The rest of this talk (and this session) will focus on more modern approaches.

• But, we'll see that many of the same concepts introduced in the early years still apply!



# Existing Dissipation-Delay Products (DdP) —Non-reversible Semiconductor Circuits

#### Conventional (non-reversible) CMOS Technology:

- Recent roadmaps (e.g., IRDS '17) show Dissipation-delay Product (DdP) decreasing by only <~10× from now to the end of the roadmap (~2033).
  - Note the typical dissipation (per logic bit) at end-of-roadmap is projected to be  $\sim 0.8 \text{ fJ} = 800 \text{ aJ} = \sim 5,000 \text{ eV}.$
- $^\circ$  Optimistically, let's suppose that ways might be found to lower dissipation by an additional 10× beyond even that point.
  - That still puts us at 80 aJ =  $\sim$ 500 eV per bit.
- We need at least ~1 eV  $\approx 40 \ kT$  electrostatic energy at a minimum-sized transistor gate to maintain reasonably low leakage despite thermal noise,
  - And, typical *structural* overhead factors *compounding* this within fast random logic circuits are roughly 500×,
  - so,  $\sim 500 \text{ eV}$  is *indeed* probably about the practical limit.
    - At least, this is a reasonable order-of-magnitude estimate.



#### Existing Dissipation-Delay Products (DdP)— Adiabatic Reversible Superconducting Circuits

Reversible adiabatic superconductor logic:

- State-of-the-art is the **RQFP** (Reversible Quantum Flux Parametron) technology from Yokohama National University in Japan.
  - Chips were fabricated, function validated.

10

- Circuit simulations predict DdP is  $>1,000 \times lower$  than even end-of-roadmap CMOS.
  - Dissipation extends far below the 300K Landauer limit (and even below the Landauer limit at 4K).
  - DdP is *still* better than CMOS even after adjusting by a conservative factor for large-scale cooling overhead  $(1,000\times)$ .

#### **Question:** Could some *other* reversible technology do even better than this?

- We have a project at Sandia exploring one possible superductor-based approach for this (more later)...
  - But, what are the *fundamental* (technology-independent) limits, if any?



100 un

## Section II. Adiabatic Approaches

Device & Circuit Technologies for Reversible Computing-

# Physical Implementations of Reversible Computing using Adiabatic Processes

Most of the existing approaches to the physical implementation of reversible computing exhibit this "adiabatic" character.

- Later, we will discuss other approaches that instead emphasize different (*ballistic* and *elastic*) aspects of physical processes.
  - There is a certain degree of overlap between all of these concepts, though.

#### **Definitions.** The word "adiabatic" has a long (>135-year!) history in physics...

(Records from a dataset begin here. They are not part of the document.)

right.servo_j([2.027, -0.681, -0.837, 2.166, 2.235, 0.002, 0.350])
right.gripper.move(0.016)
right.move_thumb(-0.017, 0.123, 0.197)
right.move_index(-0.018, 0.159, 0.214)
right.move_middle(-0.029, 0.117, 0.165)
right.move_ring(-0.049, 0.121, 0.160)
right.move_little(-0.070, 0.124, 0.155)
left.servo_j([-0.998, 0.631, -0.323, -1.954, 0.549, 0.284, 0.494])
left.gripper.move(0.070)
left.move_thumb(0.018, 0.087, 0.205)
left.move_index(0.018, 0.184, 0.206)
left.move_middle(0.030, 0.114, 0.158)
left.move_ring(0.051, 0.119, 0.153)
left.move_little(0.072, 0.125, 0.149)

- Derives etymologically from the Greek *adiabatos* (άδιάβατος), "impassable,"
  - In the sense "not to be passed through;" from  $\dot{a}$  (not) +  $\delta \iota \dot{a}$  (through) +  $\beta a \tau \dot{o} \varsigma$  (passable)
- In practice, in the context of thermodynamics, the word is often used to mean something roughly like:
  - "No [free] energy may *pass through* the boundary of the system so as to become dissipated out into the system's external environment as heat"
- For our purposes, we can take it as effectively being synonymous with *isentropic* 
  - Meaning, with the same (i.e., unchanging) entropy

12

• Since, note, entropy increase implies that part of the system's energy is crossing over an *abstract* boundary from a known/controlled to unknown/uncontrolled state

## Some Requirements for Adiabaticity

For a process to be adiabatic generally requires that the active energy associated with the known/controlled degrees of freedom in the system is *well isolated* from the system's thermal environment, which implies:

- The process does not happen so quickly that uncontrolled modes become excited
  - Rate of the process should be *slow* compared to the system's relaxation timescale
- But also, it does not happen so <u>*slowly*</u> that the known/controlled energy in the system can leak out from the system to its environment via equilibration processes
  - Time for the process should be *fast* compared for the time for the non-equilibrium aspects of the system to equilibrate with the system's thermal environment

We can design adiabatic mechanisms that (as they are further refined) increasingly well satisfy *both* of these requirements simultaneously, by

- Decreasing the relaxation timescale (increase generalized "stiffness" of mechanism)
- Increasing the equilibration timescale (decrease the rate of energy "leakage")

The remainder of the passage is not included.